Accès aux services publics – Le Conseil d’État tire la sonnette d’alarme
Dans son dernier rapport, la plus haute juridiction administrative de France alerte sur l’éloignement des services publics et prône un retour des guichets et de l’accueil téléphonique.
Mettre en place des politiques publiques en faveur de la population, c’est bien. Mais encore faut-il qu’au bout du compte, celles-ci viennent véritablement en aide aux usagers qui en ont besoin. C’est à cette dichotomie entre la volonté politique et l’efficacité réelle des mesures prises que le Conseil d’État vient de consacrer sa dernière étude annuelle. Et l’analyse de la plus haute juridiction administrative de France est très claire.
Sur le constat tout d’abord, le Conseil d’État l’affirme haut et fort : oui, le fossé ne cesse de se creuser entre l’action publique et les usagers. Et si des efforts indéniables sont réalisés, ils ne sont pas suffisamment suivis d’effet. Et pour cause, les ouvertures à la concurrence successives, la décentralisation à outrance ou encore l’accroissement irrémédiable des normes font que les usagers ont de plus en plus de mal à savoir qui fait quoi et rendent les démarches toujours plus compliquées.
La numérisation à marche forcée des services publics en est un des exemples les plus frappants.
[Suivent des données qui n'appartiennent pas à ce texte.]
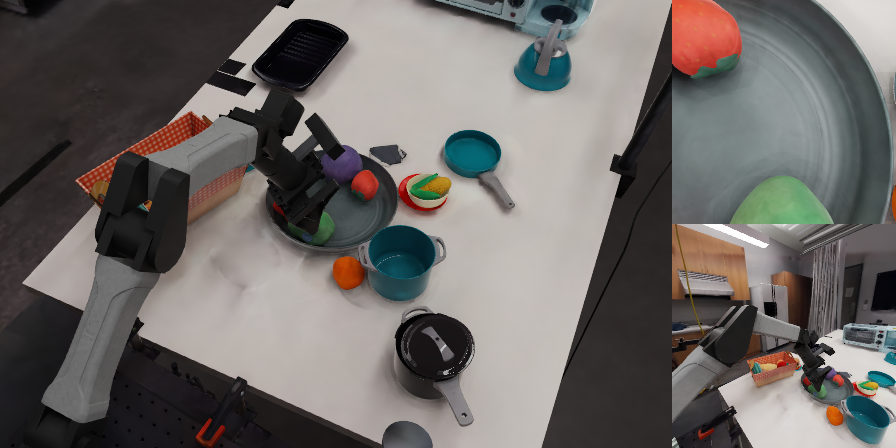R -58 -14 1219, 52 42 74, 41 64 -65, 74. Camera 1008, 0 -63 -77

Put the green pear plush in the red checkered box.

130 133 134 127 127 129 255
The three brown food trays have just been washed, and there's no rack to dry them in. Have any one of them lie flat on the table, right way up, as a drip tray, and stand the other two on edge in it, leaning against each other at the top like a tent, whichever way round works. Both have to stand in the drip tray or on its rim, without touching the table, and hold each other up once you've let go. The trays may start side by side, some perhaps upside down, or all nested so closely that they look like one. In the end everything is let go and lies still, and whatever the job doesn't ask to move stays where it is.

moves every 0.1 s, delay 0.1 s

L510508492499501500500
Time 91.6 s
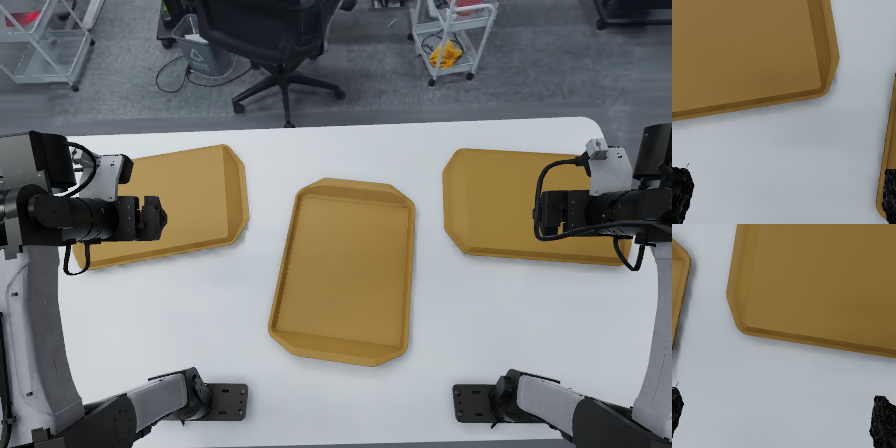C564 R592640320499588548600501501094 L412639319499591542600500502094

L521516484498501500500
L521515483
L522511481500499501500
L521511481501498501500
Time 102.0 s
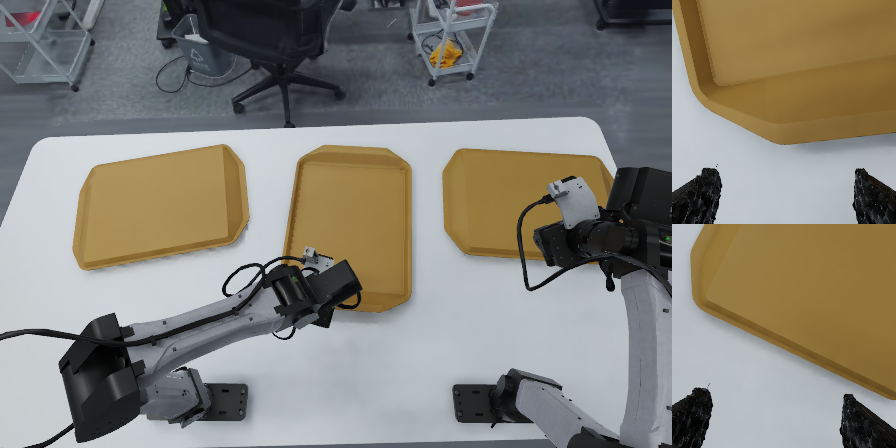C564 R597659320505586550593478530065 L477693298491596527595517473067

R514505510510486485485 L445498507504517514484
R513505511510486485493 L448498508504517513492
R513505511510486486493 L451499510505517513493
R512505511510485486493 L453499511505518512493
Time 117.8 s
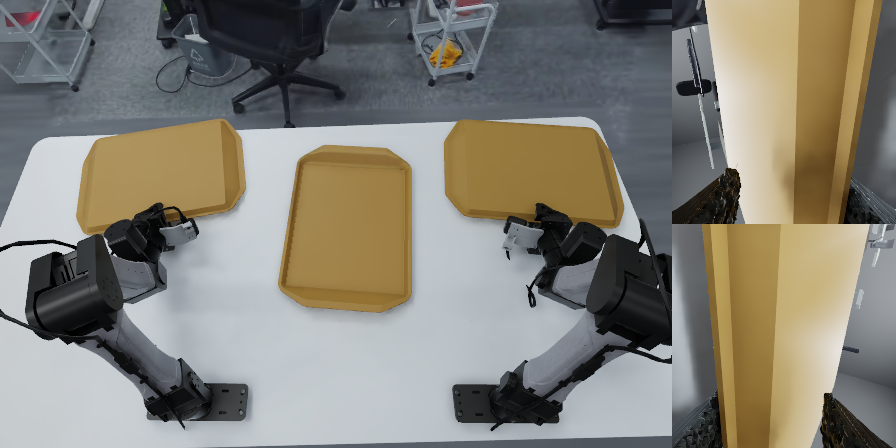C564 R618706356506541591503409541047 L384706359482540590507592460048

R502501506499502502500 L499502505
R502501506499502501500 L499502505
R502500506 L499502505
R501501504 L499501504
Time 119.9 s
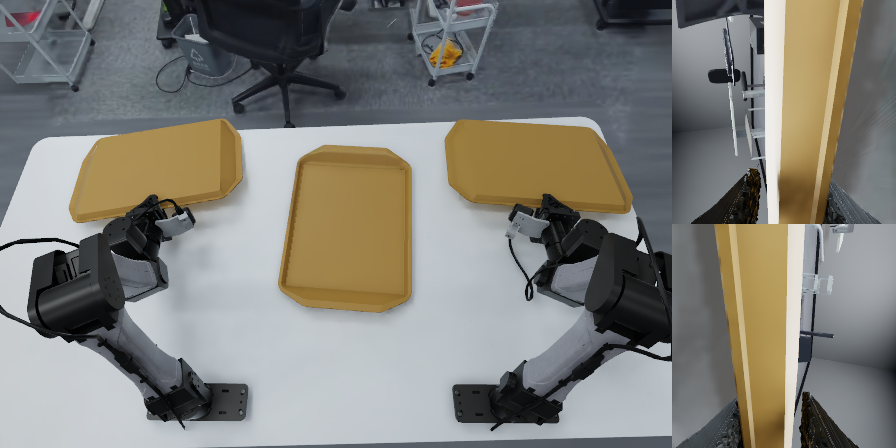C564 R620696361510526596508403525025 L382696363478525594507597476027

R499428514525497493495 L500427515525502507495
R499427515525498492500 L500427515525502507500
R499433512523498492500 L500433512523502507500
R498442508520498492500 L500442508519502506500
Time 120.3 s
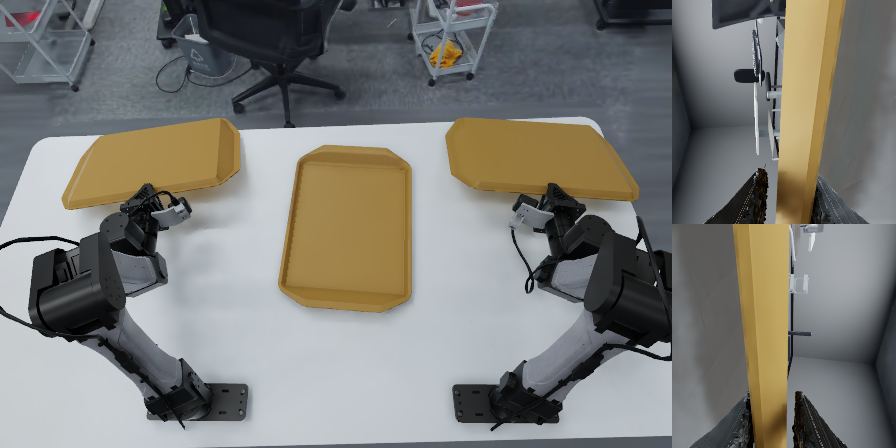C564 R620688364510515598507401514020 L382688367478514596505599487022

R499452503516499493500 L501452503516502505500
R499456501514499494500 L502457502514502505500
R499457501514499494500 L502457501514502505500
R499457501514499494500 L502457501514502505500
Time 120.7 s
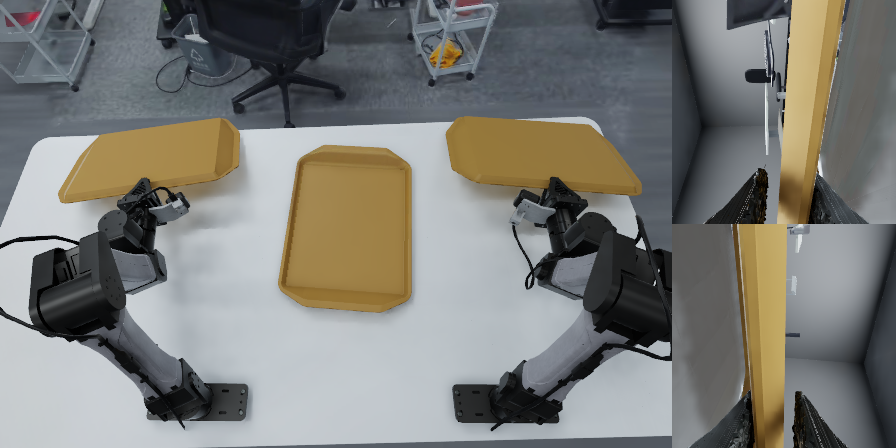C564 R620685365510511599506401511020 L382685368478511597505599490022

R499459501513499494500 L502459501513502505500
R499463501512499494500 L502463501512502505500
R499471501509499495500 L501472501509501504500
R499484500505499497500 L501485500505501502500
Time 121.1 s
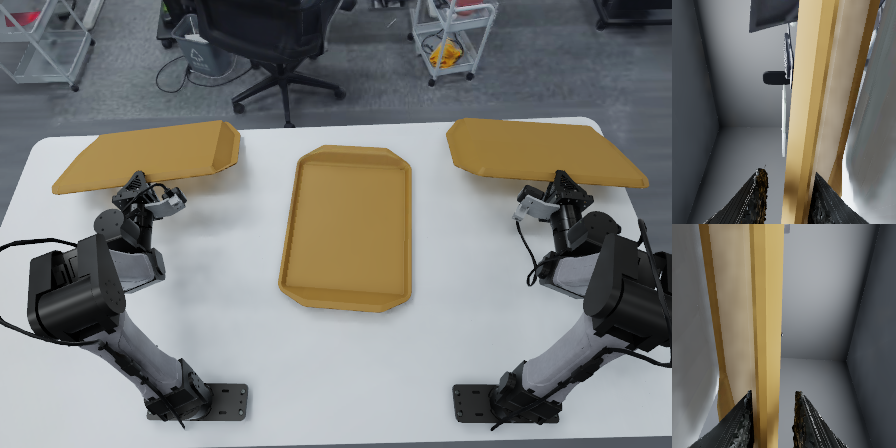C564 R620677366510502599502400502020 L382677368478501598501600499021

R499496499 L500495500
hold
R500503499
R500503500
Pour le Conseil d’État, le fait d’avoir dématérialisé la quasi-totalité des procédures administratives est une bonne chose à la base car elle permet à une large partie de la population d’effectuer plus facilement leurs démarches. Mais l’institution confirme par ailleurs ce que tout le monde sait : ces mesures ont tendance à laisser sur le côté une partie de la population qui ne maîtrise pas les outils informatiques.
Remettre de l’humain au contact des usagers
Sur les manières d’y remédier aussi le Conseil d’État est on ne peut plus clair : « Il apparaît indispensable de sortir du 100 % numérique et de remettre de l’humain au contact des usagers. » Certes, des efforts ont été réalisés, mais ils ne sont pas toujours suivis d’effet : les initiatives faites pour rapprocher les services publics de la population ont tendance à être disparates et inégales, les plaquettes, sites Internet et autres simulateurs de droits sont intéressants, à condition que les administrés y aient accès et les utilisent à bon escient. Quant aux guichets et aux permanences téléphoniques que la plupart des administrations proposent, ils sont loin d’être efficaces. En 2021, par exemple, seuls 43 % des services publics mesuraient leur taux de décroché (c’est-à-dire la proportion entre les appels reçus et les appels traités) et parmi eux, seuls 16 % atteignaient l’objectif fixé de 85 % ! Enfin, si le Conseil d’État reconnaît que les maisons France services sont un vrai succès, il estime qu’il faudrait les rendre plus efficaces, notamment en impliquant plus les administrations partenaires et en formant mieux les agents d’accueil.
Au-delà de ces initiatives, le Conseil d’État prône surtout une démarche proactive. Il souhaite voir l’administration identifier les bénéficiaires potentiels et à aller vers eux pour les aider, plutôt que d’attendre qu’ils se manifestent. Cette mission pourrait tout à fait être menée si les gains de productivité générés par la numérisation des procédures y étaient systématiquement assignés, ce qui n’est pas le cas actuellement. Bien sûr, la plupart de ces constats sont connus depuis longtemps et les propositions d’amélioration sont loin d’être révolutionnaires mais désormais, la plus haute juridiction administrative du pays le dit aussi.